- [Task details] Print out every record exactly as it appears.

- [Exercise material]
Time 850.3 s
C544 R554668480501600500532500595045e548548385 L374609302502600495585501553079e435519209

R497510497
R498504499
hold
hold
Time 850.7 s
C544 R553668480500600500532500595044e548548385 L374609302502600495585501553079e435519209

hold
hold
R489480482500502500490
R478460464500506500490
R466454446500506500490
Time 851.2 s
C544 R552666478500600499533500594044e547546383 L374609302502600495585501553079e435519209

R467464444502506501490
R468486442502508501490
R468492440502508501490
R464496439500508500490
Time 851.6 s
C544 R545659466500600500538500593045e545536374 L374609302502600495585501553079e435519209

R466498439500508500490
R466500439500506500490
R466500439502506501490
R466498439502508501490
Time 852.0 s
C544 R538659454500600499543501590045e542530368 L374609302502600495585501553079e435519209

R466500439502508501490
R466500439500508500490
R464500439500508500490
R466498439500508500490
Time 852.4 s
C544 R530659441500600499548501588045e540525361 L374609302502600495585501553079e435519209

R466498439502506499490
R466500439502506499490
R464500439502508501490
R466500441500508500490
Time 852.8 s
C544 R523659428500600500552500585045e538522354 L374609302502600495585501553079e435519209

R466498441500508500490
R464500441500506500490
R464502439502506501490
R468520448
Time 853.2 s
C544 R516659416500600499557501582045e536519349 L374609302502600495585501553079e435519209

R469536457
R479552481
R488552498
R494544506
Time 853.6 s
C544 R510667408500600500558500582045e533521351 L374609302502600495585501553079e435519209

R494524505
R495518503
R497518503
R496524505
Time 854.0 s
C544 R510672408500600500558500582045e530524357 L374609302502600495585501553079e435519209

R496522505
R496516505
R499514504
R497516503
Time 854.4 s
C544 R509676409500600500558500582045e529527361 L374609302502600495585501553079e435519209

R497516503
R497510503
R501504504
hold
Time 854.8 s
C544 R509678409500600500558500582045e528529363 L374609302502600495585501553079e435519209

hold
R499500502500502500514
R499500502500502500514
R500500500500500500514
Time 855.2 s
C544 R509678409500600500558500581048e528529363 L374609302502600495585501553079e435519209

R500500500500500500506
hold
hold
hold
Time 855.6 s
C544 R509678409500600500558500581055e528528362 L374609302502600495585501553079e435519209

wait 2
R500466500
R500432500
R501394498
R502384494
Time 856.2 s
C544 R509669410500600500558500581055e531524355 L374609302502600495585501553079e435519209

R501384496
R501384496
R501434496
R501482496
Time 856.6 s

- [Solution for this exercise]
Time 850.3 s
C544 R554668480501600500532500595045e548548385 L374609302502600495585501553079e435519209

R497510497
R498504499
hold
hold
Time 850.7 s
C544 R553668480500600500532500595044e548548385 L374609302502600495585501553079e435519209

hold
hold
R489480482500502500490
R478460464500506500490
R466454446500506500490
Time 851.2 s
C544 R552666478500600499533500594044e547546383 L374609302502600495585501553079e435519209

R467464444502506501490
R468486442502508501490
R468492440502508501490
R464496439500508500490
Time 851.6 s
C544 R545659466500600500538500593045e545536374 L374609302502600495585501553079e435519209

R466498439500508500490
R466500439500506500490
R466500439502506501490
R466498439502508501490
Time 852.0 s
C544 R538659454500600499543501590045e542530368 L374609302502600495585501553079e435519209

R466500439502508501490
R466500439500508500490
R464500439500508500490
R466498439500508500490
Time 852.4 s
C544 R530659441500600499548501588045e540525361 L374609302502600495585501553079e435519209

R466498439502506499490
R466500439502506499490
R464500439502508501490
R466500441500508500490
Time 852.8 s
C544 R523659428500600500552500585045e538522354 L374609302502600495585501553079e435519209

R466498441500508500490
R464500441500506500490
R464502439502506501490
R468520448
Time 853.2 s
C544 R516659416500600499557501582045e536519349 L374609302502600495585501553079e435519209

R469536457
R479552481
R488552498
R494544506
Time 853.6 s
C544 R510667408500600500558500582045e533521351 L374609302502600495585501553079e435519209

R494524505
R495518503
R497518503
R496524505
Time 854.0 s
C544 R510672408500600500558500582045e530524357 L374609302502600495585501553079e435519209

R496522505
R496516505
R499514504
R497516503
Time 854.4 s
C544 R509676409500600500558500582045e529527361 L374609302502600495585501553079e435519209

R497516503
R497510503
R501504504
hold
Time 854.8 s
C544 R509678409500600500558500582045e528529363 L374609302502600495585501553079e435519209

hold
R499500502500502500514
R499500502500502500514
R500500500500500500514
Time 855.2 s
C544 R509678409500600500558500581048e528529363 L374609302502600495585501553079e435519209

R500500500500500500506
hold
hold
hold
Time 855.6 s
C544 R509678409500600500558500581055e528528362 L374609302502600495585501553079e435519209

wait 2
R500466500
R500432500
R501394498
R502384494
Time 856.2 s
C544 R509669410500600500558500581055e531524355 L374609302502600495585501553079e435519209

R501384496
R501384496
R501434496
R501482496
Time 856.6 s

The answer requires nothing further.